The eMail client wasn't particularly great. it was manageable to type on the screen, but it was incredibly frustrating to do certain things, like prune unnecessary parts of a message to which you are replying.
The Web browser was a frustrating experience, especially if the WiFi was at all flaky. If I were following links from an eMail, I'd move between the two applications, and the Web browser would flush its cache when it woke-up, meaning I wouldn't have access to old pages until it was able to download and render them again. Even worse, it could only keep nine pages open at once, so if you had several open to come back to, and you happened to navigate to one that used pop-ups, you were SoL.
I didn't mind the format, and that's why I put up with it for a year. However, depending upon what I plan on doing, I now have two tablets that each work much better than the iPad device did. I have a Nook Simple Touch Reader which works great in daylight situations, and as a reader at night (with K9 mail, the default Android browser, and Opera browsers installed, it's much more reliable than the iPad for those purposes). For situations where eInk doesn't work, or more general browsing and usage I have a HP TouchPad (with a Debian chroot and iceweasel).
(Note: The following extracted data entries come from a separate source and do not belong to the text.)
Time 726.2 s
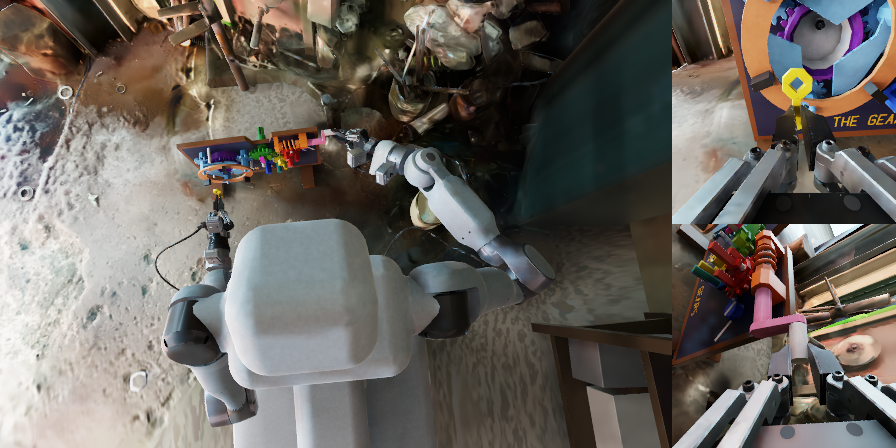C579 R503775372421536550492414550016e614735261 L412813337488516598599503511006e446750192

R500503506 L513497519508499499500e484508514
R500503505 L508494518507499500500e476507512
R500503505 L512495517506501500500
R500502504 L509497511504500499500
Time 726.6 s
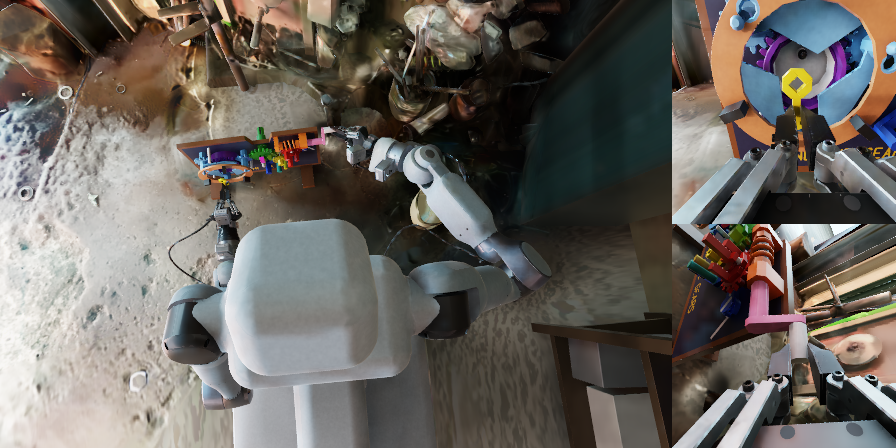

Yes, most people won't want to deal with loading an alternative home screen or configure a Debian chroot, but in doing so each are significantly better than the iPad device in my opinion, and together they're still less than a used first-generation iPad device from Apple. Maybe the Apple iPad device is best for you, and makes your life simpler, but objectively saying, from a technical standpoint, that nothing else can touch it disingenuous. (From the aspects of marketing, sales, and mind-share, things are obviously different.)